If you've adhered to the above plan and taught your child all you can about budgeting and having enough money to cover your purchases, you can do no more as parent's eventually have to let control of their teen go so they can grow into adulthood where they will make their own financial decisions.
loan with low rate
Freitag, 15. Januar 2010
Property market in real trouble, what will happen next?
home buying companies
Planning and taking an RV vacation can be a lot of fun. When I was little I went RVing with my grandparents for a couple weeks every summer. They owned their RV, but these days a lot of people are opting to rent. Here's my short guide on the pros and cons of renting versus owning.
A lot of people, like my grandparents, want to own their RV, they are proud of the fact that they have been able to acquire something like this. The freedom associated with it is also very important. Allowing you to take off any time the mood strikes you.
If you rent your RV it's not quite so easy to get up and go whenever you please. So if you like to take unscheduled trips often you may just want to make the purchase of a new or used RV.
Something else to consider about owning your own RV is that much like owning your own home it gives you the ability to make any changes you want without having to check with someone first.
Do you smoke or own pets that you would like to bring along?

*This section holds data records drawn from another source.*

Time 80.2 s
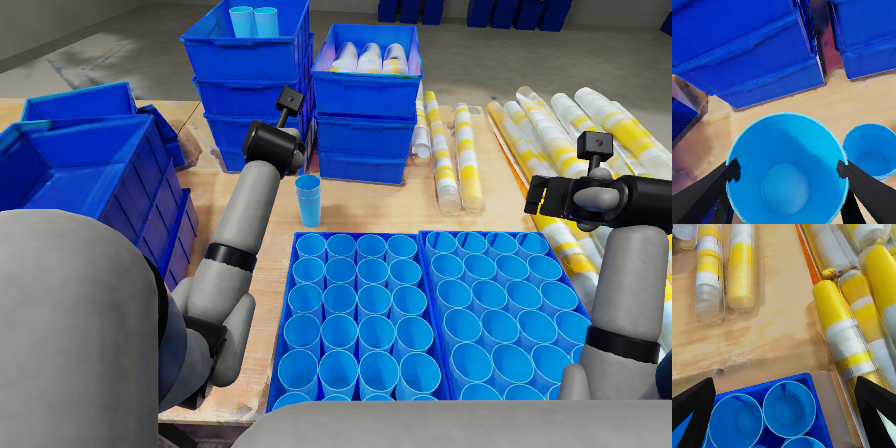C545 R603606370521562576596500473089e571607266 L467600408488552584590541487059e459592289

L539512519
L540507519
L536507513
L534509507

These are some very important considerations when renting an RV. Will you be traveling with a large family or group who may do some damage or simply leave a few stains on the carpet? With most rental RVs you have to be very careful about leaving damage or odors of any kind.
Wanting to be able to completely relax and treat the RV as you would your own home is a very good reason for wanting to buy.
All things considered buying your RV is almost always the easiest way to go. The only thing that may stop a lot of people is the cost. An RV is a very large investment for most couples or families. Securing adequate financing can be as difficult as buying a new home for most.
Don't forget that along with the normal cost of purchase there are many other hidden costs along the way. Repairs and refurbishment of older RVs plus roadside assistance coverage can be expensive and are your responsibility.
Be sure you consider all the extras, you don't want to secure the right loan only to find out later that the regular upkeep is too expensive for you.
Many people find that renting an RV is a much more affordable option. If you only plan to use an RV for traveling a couple times a year renting is also the best deal for you.
Just like any other rental agreement you should always do some comparison shopping. Don't agree to rent the first unit you like and be ready to travel a little to find a better price.
While there may be restrictions most places will let you rent an RV for almost any length of time. Most rental agencies offer many different options to personalize your rental to your needs.
Be sure when renting an RV that you understand all of the rules and restrictions set forth by the rental agency. If you would like to smoke in the RV or bring along a pet or two you may have to look long and hard to find an RV rental that will allow you to.
Even if you find an RV to rent that will allow these extras activities there will almost always be an extra large security fee to ensure the property is returned undamaged. Make sure you understand these extra fees completely before signing an agreement.
I was introduced to RVing at a very early age and I love the freedom that comes with bringing your home along with you on vacation. But for me the cost, maintenance and added extras of owning an RV would not be affordable. This is why I choose to rent an RV whenever I want a leisurely vacation.
Sources:
http://www.newrver.com/publish/rvbuying.shtml
http://www.cruiseamerica.com/
Personal Experience
Mittwoch, 13. Januar 2010
ok site to copy my blog on
I've found this site do you think I should base my site on it?
I like the way of writing and think that the subjects are quite interesting.
The topics on the blog are my kind of thing and I have read them with great interest. I can't decide if i should try to write posts like them or blog in my own style. Hmmm much to think about!!